The OnRejected callback in AddRateLimiter is where you fix all of this at once: a structured RFC 9457 Problem Details body, a machine-readable Retry-After header, and a structured log event — without logging any sensitive values from the request.
builder.Services.AddRateLimiter(options =>
{
options.RejectionStatusCode = StatusCodes.Status429TooManyRequests;
// ── OnRejected: runs every time a request is denied a permit ─────────
// This callback is shared across ALL named policies registered in this
// AddRateLimiter call. If you need policy-specific rejection bodies,
// read the policy name from httpContext.GetEndpoint()?.Metadata.
options.OnRejected = async (context, cancellationToken) =>
{
var httpContext = context.HttpContext;
var response = httpContext.Response;
response.StatusCode = StatusCodes.Status429TooManyRequests;
response.ContentType = "application/problem+json";
// ── Retry-After header ────────────────────────────────────────────
// The lease exposes RetryAfter metadata when the algorithm can
// calculate it — Fixed Window and Sliding Window always can.
// Token Bucket and Concurrency Limiter may return TimeSpan.Zero
// if they cannot determine a safe retry interval.
if (context.Lease.TryGetMetadata(MetadataName.RetryAfter, out var retryAfter)
&& retryAfter > TimeSpan.Zero)
{
// Retry-After header value: integer seconds (RFC 7231)
response.Headers["Retry-After"] = ((int)retryAfter.TotalSeconds).ToString();
}
// ── RFC 9457 Problem Details response body ────────────────────────
var retryAfterSeconds = context.Lease.TryGetMetadata(
MetadataName.RetryAfter, out var ra) && ra > TimeSpan.Zero
? (int?)((int)ra.TotalSeconds)
: null;
await response.WriteAsJsonAsync(new
{
type = "https://tools.ietf.org/html/rfc6585#section-4",
title = "Too Many Requests",
status = 429,
detail = "You have exceeded the allowed request rate. "

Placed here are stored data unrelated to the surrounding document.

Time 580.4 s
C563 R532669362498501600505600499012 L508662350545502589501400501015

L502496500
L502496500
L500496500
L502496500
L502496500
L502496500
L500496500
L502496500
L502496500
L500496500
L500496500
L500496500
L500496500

+ "Please wait before retrying.",
retryAfterSeconds
// Do NOT include the partition key or any request header values here —
// API keys, IPs, and user IDs should not appear in error response bodies.

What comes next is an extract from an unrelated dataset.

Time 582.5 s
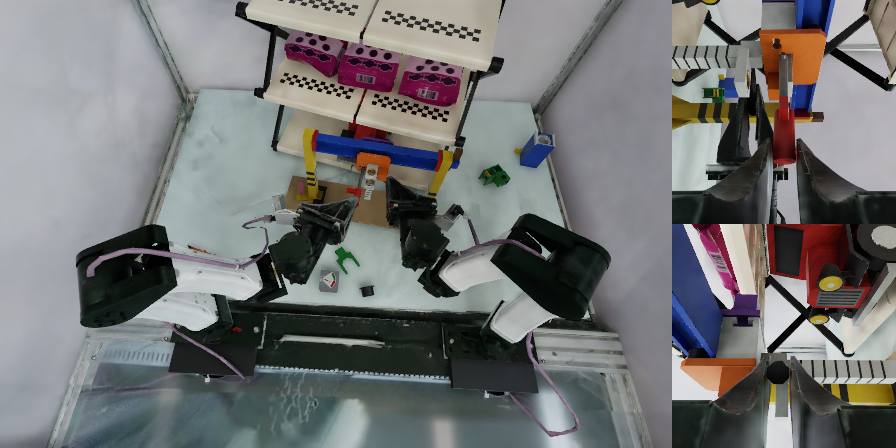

}, cancellationToken: cancellationToken);
// ── Structured log event ──────────────────────────────────────────
// Log the rejection for observability — method, path, and IP only.

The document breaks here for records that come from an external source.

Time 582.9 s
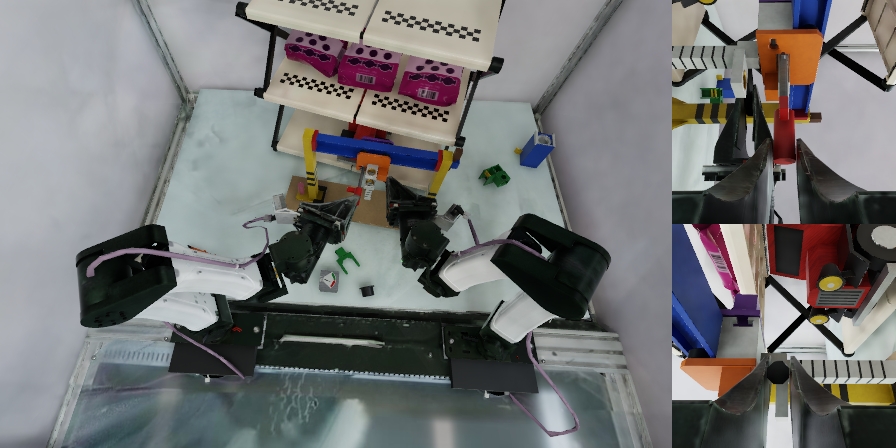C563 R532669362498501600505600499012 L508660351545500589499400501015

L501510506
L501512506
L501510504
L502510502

// Never log: Authorization headers, X-Api-Key values, query strings
// that might contain tokens, or cookie values.
var logger = httpContext.RequestServices
.GetRequiredService()
.CreateLogger("RateLimiting");
logger.LogWarning(
"Rate limit exceeded: {Method} {Path} from {RemoteIp} — RetryAfter {RetryAfterSeconds}s",
httpContext.Request.Method,
httpContext.Request.Path,
httpContext.Connection.RemoteIpAddress,
retryAfterSeconds?.ToString() ?? "unknown");
};
// Register your named policies below (fixed, sliding, per-user, etc.)
});
// ── What the client receives ──────────────────────────────────────────────
//
// HTTP/1.1 429 Too Many Requests
// Content-Type: application/problem+json
// Retry-After: 37
//
// {
// "type": "https://tools.ietf.org/html/rfc6585#section-4",
// "title": "Too Many Requests",
// "status": 429,
// "detail": "You have exceeded the allowed request rate. Please wait before retrying.",
// "retryAfterSeconds": 37
// }
//
// The Retry-After header is machine-readable — HttpClient's Polly retry
// policies, Axios interceptors, and the requests library all support
// reading it automatically to implement compliant back-off behaviour.
// The JSON body follows RFC 9457 for structured error handling in client code.
The OnRejected callback is not optional in a production API. It is the contract between your rate limiter and every client developer who integrates with your API. A callback that sets the status code, writes a structured body, and emits a Retry-After header takes fifteen minutes to implement and eliminates an entire category of integration friction — clients that retry immediately on 429, causing a retry storm, are almost always doing so because your API gave them no other guidance.